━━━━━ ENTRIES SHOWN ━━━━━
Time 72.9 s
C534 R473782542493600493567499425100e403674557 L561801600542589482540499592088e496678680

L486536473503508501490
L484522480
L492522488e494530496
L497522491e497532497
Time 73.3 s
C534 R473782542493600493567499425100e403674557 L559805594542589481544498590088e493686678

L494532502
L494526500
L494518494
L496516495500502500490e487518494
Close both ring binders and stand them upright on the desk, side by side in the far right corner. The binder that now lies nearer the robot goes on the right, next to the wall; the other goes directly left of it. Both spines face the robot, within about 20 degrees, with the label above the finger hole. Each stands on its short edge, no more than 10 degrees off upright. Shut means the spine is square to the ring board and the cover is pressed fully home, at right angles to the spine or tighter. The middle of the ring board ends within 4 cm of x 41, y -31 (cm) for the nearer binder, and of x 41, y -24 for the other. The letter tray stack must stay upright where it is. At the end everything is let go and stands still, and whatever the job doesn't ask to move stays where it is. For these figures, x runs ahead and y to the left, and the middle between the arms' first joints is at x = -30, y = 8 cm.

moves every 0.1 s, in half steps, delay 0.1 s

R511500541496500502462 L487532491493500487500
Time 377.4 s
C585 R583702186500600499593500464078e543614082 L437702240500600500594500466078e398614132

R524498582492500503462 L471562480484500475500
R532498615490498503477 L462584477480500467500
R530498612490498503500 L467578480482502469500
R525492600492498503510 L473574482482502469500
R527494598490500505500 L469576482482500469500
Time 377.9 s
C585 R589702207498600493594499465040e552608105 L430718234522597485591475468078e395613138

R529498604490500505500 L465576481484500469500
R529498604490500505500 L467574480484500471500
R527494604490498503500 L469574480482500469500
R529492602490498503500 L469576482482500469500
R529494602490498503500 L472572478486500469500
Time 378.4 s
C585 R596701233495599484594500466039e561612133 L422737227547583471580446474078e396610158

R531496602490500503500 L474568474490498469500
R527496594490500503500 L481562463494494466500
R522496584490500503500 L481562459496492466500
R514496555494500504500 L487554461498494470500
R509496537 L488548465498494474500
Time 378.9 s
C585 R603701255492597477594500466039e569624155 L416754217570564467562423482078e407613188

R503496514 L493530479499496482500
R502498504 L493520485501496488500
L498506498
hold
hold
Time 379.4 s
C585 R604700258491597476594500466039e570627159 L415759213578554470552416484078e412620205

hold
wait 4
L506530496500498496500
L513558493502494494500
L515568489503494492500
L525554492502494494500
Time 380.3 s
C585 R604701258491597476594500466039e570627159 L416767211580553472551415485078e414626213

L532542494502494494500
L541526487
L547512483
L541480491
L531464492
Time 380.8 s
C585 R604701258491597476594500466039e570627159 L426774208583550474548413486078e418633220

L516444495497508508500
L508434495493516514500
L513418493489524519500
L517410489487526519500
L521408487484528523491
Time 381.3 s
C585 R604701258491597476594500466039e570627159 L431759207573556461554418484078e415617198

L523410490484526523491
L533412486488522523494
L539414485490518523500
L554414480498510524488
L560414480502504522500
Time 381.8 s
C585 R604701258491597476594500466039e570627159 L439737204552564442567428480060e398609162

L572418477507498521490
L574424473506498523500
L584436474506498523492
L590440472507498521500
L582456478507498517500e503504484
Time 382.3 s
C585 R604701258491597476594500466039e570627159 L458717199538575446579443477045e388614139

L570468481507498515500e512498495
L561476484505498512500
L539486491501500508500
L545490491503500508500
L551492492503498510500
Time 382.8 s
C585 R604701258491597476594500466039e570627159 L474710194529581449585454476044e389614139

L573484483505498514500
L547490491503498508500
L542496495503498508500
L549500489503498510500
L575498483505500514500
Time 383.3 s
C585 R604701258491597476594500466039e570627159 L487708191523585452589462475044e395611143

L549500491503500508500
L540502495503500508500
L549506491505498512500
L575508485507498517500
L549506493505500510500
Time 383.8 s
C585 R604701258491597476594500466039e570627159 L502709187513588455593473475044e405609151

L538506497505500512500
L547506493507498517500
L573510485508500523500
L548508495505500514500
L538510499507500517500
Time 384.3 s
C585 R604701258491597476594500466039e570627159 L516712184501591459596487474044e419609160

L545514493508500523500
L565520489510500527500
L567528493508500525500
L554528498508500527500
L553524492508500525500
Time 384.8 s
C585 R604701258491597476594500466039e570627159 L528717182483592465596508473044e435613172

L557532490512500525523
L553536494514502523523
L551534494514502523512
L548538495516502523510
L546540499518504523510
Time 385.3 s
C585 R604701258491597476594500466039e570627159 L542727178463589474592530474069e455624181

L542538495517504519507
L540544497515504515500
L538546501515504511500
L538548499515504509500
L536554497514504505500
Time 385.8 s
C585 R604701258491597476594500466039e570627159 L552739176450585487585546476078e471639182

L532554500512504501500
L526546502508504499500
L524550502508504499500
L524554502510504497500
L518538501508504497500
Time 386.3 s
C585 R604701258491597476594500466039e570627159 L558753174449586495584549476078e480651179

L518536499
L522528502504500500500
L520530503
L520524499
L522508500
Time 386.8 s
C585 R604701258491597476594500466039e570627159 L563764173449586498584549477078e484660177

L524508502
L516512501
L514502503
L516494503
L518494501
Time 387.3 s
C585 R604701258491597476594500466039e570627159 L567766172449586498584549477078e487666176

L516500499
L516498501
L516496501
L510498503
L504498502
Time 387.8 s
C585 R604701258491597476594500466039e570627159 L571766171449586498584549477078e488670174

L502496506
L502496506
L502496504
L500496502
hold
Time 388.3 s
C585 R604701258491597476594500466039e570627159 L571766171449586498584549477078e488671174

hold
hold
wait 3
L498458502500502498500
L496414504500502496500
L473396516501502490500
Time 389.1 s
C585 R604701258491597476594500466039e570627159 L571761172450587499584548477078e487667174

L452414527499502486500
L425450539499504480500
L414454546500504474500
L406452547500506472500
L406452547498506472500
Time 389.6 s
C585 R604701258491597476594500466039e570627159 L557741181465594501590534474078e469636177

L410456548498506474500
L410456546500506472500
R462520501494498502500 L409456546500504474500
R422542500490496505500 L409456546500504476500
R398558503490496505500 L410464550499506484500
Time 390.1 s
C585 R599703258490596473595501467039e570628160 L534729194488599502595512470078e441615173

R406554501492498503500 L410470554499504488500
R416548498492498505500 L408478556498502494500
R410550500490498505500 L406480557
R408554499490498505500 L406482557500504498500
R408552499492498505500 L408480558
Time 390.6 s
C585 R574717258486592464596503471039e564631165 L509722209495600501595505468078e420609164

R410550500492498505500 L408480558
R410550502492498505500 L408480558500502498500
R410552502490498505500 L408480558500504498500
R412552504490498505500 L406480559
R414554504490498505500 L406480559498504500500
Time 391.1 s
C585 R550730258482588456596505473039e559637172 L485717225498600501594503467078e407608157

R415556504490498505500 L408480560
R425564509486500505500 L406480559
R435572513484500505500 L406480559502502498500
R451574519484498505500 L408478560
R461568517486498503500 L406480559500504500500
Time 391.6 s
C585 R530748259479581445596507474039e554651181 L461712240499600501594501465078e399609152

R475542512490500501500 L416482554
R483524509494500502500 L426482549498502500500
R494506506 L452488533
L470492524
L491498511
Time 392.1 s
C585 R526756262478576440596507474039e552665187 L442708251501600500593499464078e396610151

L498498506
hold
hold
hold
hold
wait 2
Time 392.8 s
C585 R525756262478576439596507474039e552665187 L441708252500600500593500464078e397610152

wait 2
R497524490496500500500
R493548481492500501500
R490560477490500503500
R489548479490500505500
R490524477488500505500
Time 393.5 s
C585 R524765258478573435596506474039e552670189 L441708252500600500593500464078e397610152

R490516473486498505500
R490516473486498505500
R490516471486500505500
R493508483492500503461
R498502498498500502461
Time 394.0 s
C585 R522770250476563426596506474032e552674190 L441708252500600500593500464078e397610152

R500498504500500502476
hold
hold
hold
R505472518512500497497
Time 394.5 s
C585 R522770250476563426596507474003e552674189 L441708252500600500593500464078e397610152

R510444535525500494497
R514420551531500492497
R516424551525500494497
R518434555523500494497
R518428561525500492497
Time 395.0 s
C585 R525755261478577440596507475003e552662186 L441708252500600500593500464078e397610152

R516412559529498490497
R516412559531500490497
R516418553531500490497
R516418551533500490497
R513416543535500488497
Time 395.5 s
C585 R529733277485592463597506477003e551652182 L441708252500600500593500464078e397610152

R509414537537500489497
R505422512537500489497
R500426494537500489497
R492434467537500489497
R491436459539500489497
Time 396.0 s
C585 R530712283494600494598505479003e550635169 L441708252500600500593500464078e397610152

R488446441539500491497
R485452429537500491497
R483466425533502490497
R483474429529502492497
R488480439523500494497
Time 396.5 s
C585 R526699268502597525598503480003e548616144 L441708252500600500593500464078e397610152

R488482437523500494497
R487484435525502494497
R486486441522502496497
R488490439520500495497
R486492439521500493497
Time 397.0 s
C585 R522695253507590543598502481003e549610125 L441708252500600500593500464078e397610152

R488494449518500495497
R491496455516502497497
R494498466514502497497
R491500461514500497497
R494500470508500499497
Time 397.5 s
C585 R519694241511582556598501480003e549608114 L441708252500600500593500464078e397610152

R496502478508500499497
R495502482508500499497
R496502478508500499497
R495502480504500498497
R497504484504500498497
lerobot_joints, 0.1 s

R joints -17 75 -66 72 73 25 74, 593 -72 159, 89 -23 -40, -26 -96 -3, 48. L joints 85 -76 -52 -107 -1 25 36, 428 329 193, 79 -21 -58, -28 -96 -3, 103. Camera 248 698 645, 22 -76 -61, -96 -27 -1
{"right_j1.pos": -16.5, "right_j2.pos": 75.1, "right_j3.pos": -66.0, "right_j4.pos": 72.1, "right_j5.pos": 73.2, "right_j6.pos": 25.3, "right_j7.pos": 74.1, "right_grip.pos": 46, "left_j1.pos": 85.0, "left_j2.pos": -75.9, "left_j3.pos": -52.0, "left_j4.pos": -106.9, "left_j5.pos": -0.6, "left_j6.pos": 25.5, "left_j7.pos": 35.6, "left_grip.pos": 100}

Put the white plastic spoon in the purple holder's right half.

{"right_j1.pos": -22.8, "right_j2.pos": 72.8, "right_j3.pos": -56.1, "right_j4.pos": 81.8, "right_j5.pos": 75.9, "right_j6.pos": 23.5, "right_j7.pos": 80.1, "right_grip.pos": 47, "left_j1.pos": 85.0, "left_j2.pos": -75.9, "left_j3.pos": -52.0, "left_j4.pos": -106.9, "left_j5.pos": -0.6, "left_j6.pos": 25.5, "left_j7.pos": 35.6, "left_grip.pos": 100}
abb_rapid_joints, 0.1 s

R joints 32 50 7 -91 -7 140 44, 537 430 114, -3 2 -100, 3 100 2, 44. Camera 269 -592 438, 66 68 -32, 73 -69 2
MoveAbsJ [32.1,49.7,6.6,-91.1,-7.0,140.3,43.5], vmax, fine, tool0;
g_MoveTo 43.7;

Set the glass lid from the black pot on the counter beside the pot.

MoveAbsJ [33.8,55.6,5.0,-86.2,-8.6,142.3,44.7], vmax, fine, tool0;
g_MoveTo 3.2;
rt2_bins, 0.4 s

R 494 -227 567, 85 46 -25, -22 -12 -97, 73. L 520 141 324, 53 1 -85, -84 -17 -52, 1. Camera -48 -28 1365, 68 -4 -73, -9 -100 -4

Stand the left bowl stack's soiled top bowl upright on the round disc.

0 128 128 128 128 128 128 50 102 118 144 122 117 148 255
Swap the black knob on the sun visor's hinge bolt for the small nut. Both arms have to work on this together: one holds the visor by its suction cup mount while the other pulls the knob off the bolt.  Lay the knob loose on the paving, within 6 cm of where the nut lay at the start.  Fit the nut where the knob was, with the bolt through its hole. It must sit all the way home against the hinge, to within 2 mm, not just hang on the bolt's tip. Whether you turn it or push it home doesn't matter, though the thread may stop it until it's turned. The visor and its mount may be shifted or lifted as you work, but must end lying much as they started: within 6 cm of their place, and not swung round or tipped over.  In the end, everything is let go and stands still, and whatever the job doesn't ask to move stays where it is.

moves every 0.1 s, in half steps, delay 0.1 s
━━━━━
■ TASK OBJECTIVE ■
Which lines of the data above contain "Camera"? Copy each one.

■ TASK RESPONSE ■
R joints -17 75 -66 72 73 25 74, 593 -72 159, 89 -23 -40, -26 -96 -3, 48. L joints 85 -76 -52 -107 -1 25 36, 428 329 193, 79 -21 -58, -28 -96 -3, 103. Camera 248 698 645, 22 -76 -61, -96 -27 -1
R joints 32 50 7 -91 -7 140 44, 537 430 114, -3 2 -100, 3 100 2, 44. Camera 269 -592 438, 66 68 -32, 73 -69 2
R 494 -227 567, 85 46 -25, -22 -12 -97, 73. L 520 141 324, 53 1 -85, -84 -17 -52, 1. Camera -48 -28 1365, 68 -4 -73, -9 -100 -4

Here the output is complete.